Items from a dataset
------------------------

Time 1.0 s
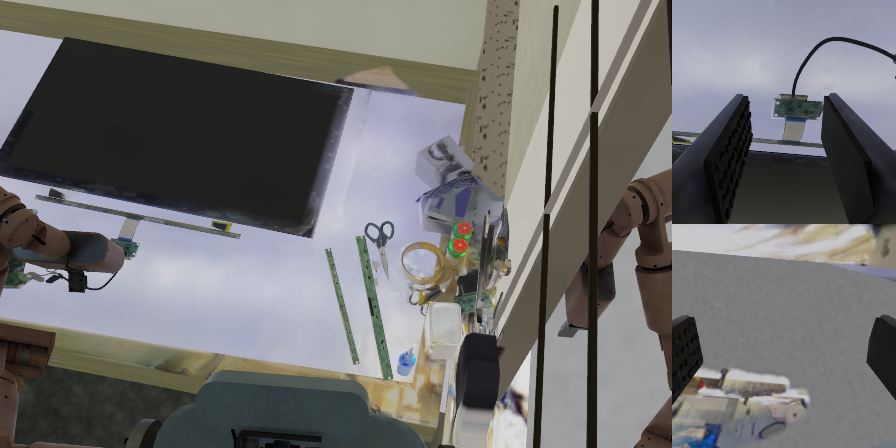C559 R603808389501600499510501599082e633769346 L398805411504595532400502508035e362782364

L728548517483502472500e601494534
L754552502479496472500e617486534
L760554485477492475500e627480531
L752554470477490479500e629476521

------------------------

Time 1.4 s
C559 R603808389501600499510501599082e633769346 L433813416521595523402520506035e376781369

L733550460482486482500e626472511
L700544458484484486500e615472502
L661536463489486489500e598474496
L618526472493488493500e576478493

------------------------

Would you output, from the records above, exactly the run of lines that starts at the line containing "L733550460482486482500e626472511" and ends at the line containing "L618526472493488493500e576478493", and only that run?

L733550460482486482500e626472511
L700544458484484486500e615472502
L661536463489486489500e598474496
L618526472493488493500e576478493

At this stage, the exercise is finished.